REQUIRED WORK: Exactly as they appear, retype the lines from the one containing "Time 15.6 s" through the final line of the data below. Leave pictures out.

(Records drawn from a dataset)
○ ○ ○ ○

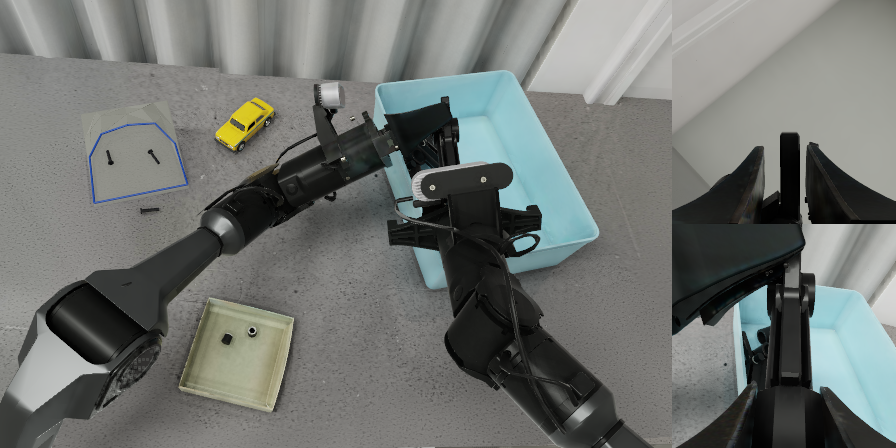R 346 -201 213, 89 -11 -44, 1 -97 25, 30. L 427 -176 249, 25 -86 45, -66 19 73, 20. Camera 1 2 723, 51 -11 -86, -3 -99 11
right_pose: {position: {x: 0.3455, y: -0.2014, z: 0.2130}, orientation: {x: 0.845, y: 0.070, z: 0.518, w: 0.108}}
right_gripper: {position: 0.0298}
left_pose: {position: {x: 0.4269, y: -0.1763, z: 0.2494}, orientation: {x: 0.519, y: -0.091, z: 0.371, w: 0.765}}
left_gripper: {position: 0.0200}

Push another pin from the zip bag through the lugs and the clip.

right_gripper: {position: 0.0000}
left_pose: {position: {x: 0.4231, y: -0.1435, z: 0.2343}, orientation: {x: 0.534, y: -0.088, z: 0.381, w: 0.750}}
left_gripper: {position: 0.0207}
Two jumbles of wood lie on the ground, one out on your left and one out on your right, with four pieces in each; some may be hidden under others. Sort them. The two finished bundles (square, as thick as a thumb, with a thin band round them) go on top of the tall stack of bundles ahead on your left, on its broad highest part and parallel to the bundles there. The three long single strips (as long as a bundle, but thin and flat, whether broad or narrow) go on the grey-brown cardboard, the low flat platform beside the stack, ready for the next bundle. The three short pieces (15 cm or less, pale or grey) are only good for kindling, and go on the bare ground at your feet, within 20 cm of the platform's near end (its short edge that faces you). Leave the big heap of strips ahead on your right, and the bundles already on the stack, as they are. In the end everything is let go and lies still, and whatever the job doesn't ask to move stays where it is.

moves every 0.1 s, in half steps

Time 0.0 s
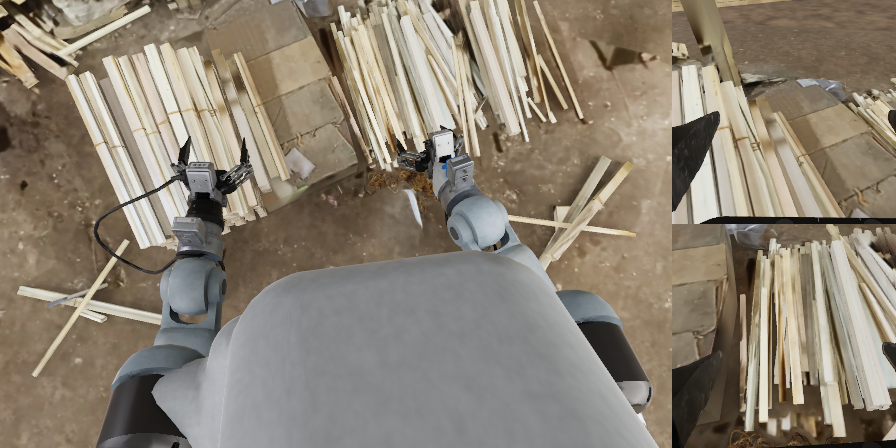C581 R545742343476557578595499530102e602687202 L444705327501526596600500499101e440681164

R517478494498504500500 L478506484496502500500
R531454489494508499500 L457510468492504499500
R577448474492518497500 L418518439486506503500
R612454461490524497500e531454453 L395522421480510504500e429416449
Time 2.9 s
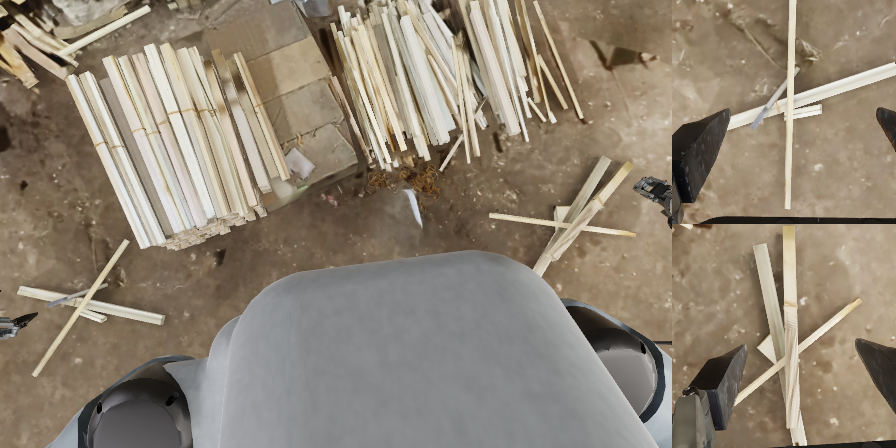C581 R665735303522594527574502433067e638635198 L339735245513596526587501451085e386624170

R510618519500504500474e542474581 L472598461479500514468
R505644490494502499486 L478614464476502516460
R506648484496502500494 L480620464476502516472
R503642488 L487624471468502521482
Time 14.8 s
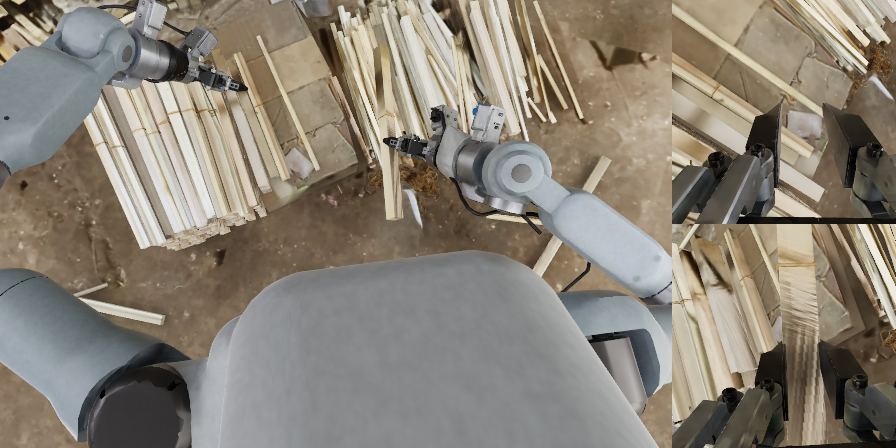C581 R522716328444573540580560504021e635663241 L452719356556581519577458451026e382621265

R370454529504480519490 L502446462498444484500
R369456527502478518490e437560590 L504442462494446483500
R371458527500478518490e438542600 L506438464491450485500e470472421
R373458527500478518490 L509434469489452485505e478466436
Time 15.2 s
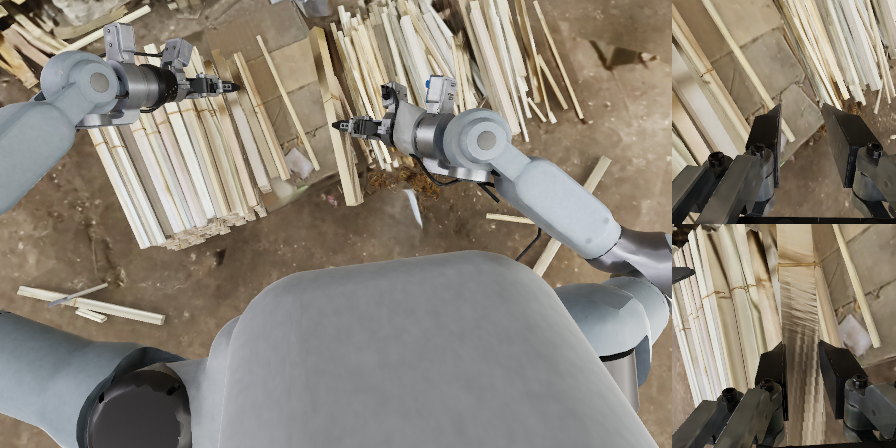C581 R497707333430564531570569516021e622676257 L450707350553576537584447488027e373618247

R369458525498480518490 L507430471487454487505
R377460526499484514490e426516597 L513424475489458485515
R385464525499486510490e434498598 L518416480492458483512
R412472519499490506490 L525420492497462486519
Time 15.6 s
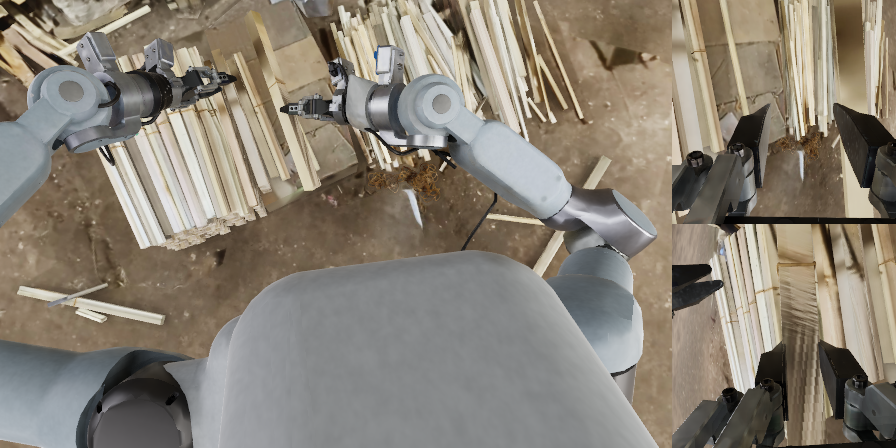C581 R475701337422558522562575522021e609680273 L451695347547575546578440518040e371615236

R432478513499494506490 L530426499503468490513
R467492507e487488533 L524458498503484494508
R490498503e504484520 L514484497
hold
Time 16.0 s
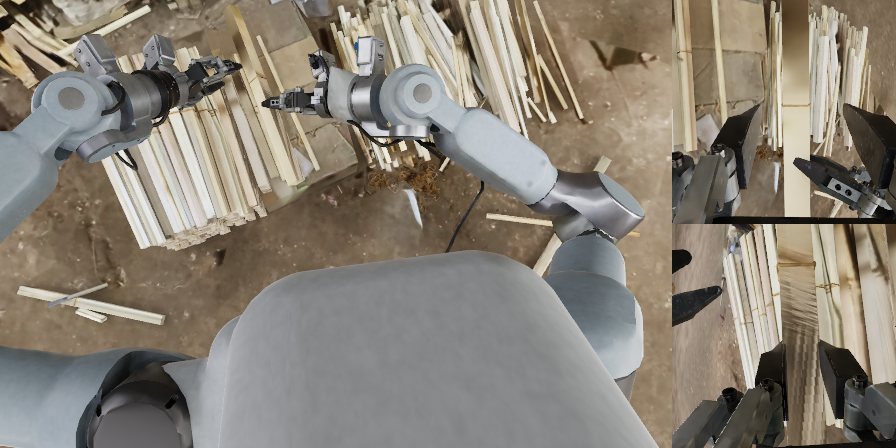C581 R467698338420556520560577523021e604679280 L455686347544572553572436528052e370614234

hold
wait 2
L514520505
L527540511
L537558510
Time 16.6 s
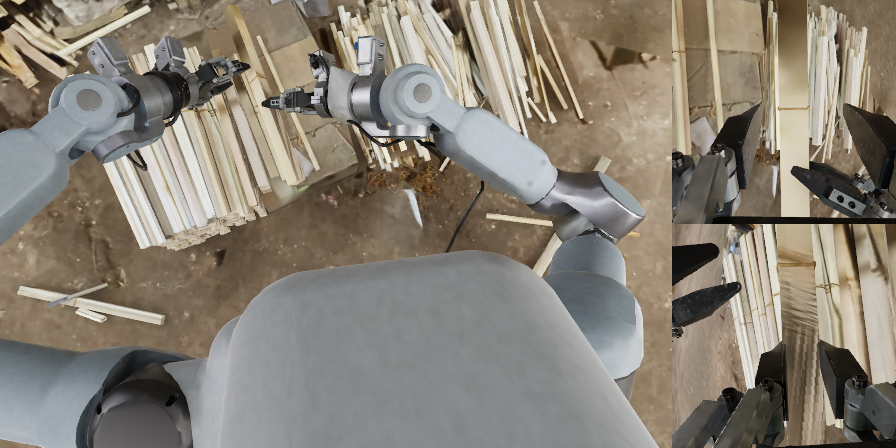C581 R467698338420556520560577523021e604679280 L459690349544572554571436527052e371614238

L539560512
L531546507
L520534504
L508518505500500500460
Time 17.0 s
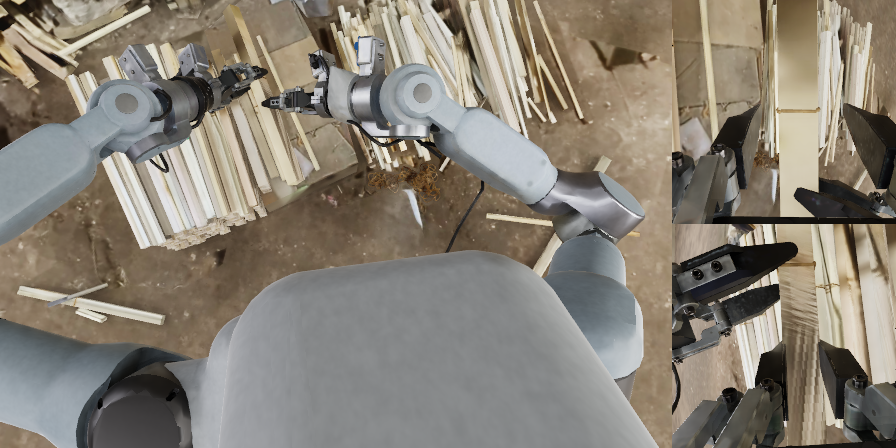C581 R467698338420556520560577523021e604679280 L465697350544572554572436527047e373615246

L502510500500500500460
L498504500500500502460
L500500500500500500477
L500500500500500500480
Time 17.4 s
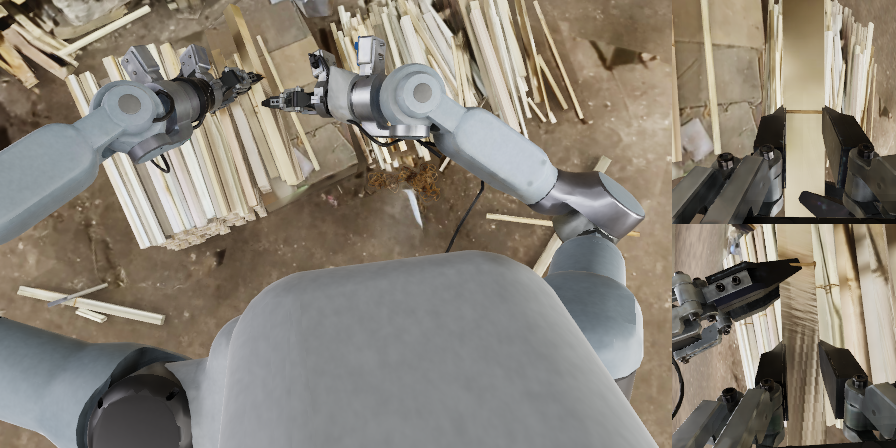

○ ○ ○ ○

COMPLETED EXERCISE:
Time 15.6 s
C581 R475701337422558522562575522021e609680273 L451695347547575546578440518040e371615236

R432478513499494506490 L530426499503468490513
R467492507e487488533 L524458498503484494508
R490498503e504484520 L514484497
hold
Time 16.0 s
C581 R467698338420556520560577523021e604679280 L455686347544572553572436528052e370614234

hold
wait 2
L514520505
L527540511
L537558510
Time 16.6 s
C581 R467698338420556520560577523021e604679280 L459690349544572554571436527052e371614238

L539560512
L531546507
L520534504
L508518505500500500460
Time 17.0 s
C581 R467698338420556520560577523021e604679280 L465697350544572554572436527047e373615246

L502510500500500500460
L498504500500500502460
L500500500500500500477
L500500500500500500480
Time 17.4 s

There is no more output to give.